To speed up the self-supervised neural network policies training, we decouple physics environment and simulation environment from planning module. We define the process including targets states random initialization, quadrotor states random initialization, targets throwing, decision making, motion planning and targets catching as one step. After decision making, trajectory generation and optimization, we can directly obtain the catching result and trajectory cost by calculating the trajectory terminal state and target motion instead of executing the whole trajectory, which offers great impovement on training speed.

\begin{figure}[t]
	\begin{center}
		\includegraphics[width=1.0\columnwidth]{./figures/rl_decision.pdf}
	\end{center}
	\caption{
		\label{fig:learning}
		The overview of the learning based sequential decision making.
	}
	\vspace{-0.1cm}
\end{figure}

\section{Motion Primitive Trajectory Generation}
In this section, the purpose is to find a trajectory that is closer to the optimal trajectory, considering requirements for catching. First, we introduce the analytic expression method of target trajectory prediction, in which the expression are optimized by online iteration. Then we introduce the method of control effort cost minimum trajectory generation, which uses the results of decision making module as input.

\subsection{Target Trajectory Prediction}
\label{section:prediction}
Catching task needs accurate target state estimation and trajectory prediction. Eq. \ref{eq:ball_model} shows that $\dot{s_b}$ brings nonlinear effects for ball flying dynamics model, which is unacceptable for trajectory optimization. \cite{cite:ball_simple_model} proposed a simplified linear target model and trained a parameter identification neural network offline model to obtain $K_D$. We extend this model to online. Ball’s linear equation of motion $s_b(t) $ can be expressed as 

\begin{subequations}
	\label{eq:ball_simple_model}
	\vspace{-0.5cm}
	\begin{align}
		s(t) = &s_0 -  \dfrac{ \dot{s_0}+ \dfrac{g} { K_D}}{K_D} e^{-K_Dt-1}-\dfrac{g}{K_D}t,
	\end{align}
\end{subequations}

where $g$ and $K_D$ are decoupled in $\mathbf e$, $s_0$ is the the initial ball's position each update. Note that Eq. \ref{eq:ball_simple_model} is continuously differentiable, so it is easy to obtain the gradient $\partial s_b/\partial c_i$ and $\partial s_b/\partial T_i$. Then the extended  kalman filter \cite{cite:control_book} (EKF) is used to optimize the observation value.
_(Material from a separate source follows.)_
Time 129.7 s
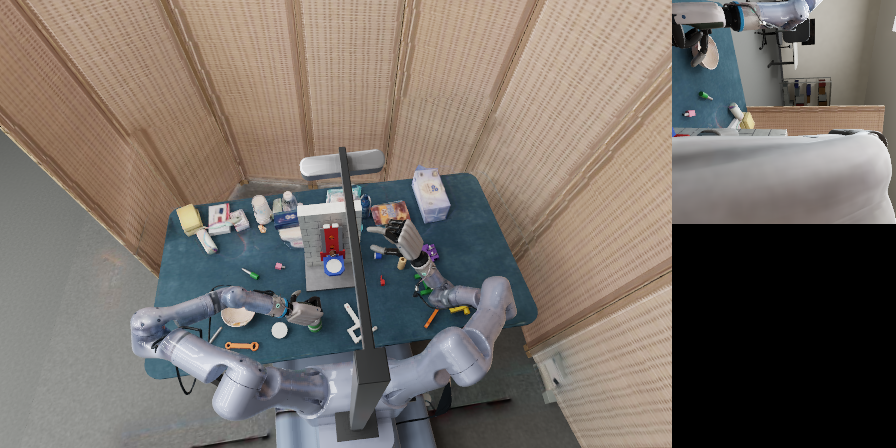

The state transformation function is presented as
\begin{align}
	\begin{bmatrix}
		\mathbf s_{b_i}^{t} \\
		\mathbf v_{b_i}^{t} 
	\end{bmatrix}
	=
	\begin{bmatrix}
		\mathbf I_{3\times 3} & \mathbf I_{3\times 3}\Delta t \\
		\mathbf0 & \mathbf I_{3\times 3}e^{-K_i \Delta t} \\
	\end{bmatrix} 
	\begin{bmatrix}
		\mathbf s_{b_i}^{t-1} \\
		\mathbf v_{b_i}^{t-1} 
	\end{bmatrix} 
	+
	\begin{bmatrix}
		\mathbf0 \\
		1
	\end{bmatrix
	\frac{g(e^{-K_i \Delta t} - 1)}{K_i},
\end{align}
where $i \in \{ x, y, z\}$, $\begin{bmatrix} \mathbf s_{b_i}^{t}&\mathbf v_{b_i}^{t} \end{bmatrix}$ represent the target state at the moment $t$. Kalman state estimate at $t$ can be expressed by
\begin{align}
	\mathbf s_{b}^{cor} = \mathbf s_{b}^t + K_a(Z-\mathbf Hs_{b}^t),
\end{align}
where the observation matrix  $\mathbf H = \left [\mathbf I_{3\times 3}\   \mathbf 0_{3\times 3} \right ]^T$, $K_a$ denotes kalman gain. $ Z$ denotes the motion capture observation. To make $K_D$ more accurate, we use nonlinear least squares method \cite{cite:LSM} to optimize $K_D$ online. The cost function is constructed as
\begin{align}
	\mathcal J_{K_D} = \sum_{i}^{i+n}(\mathbf s_{b}^{cor}-\mathbf s_{b})^2,
\end{align}
where $n$ represents the number of states used for optimization in continuous time. The goal is to minimize it, which is efficiently solved by Ceres Solver \footnote{https://github.com/ceres-solver/ceres-solver}.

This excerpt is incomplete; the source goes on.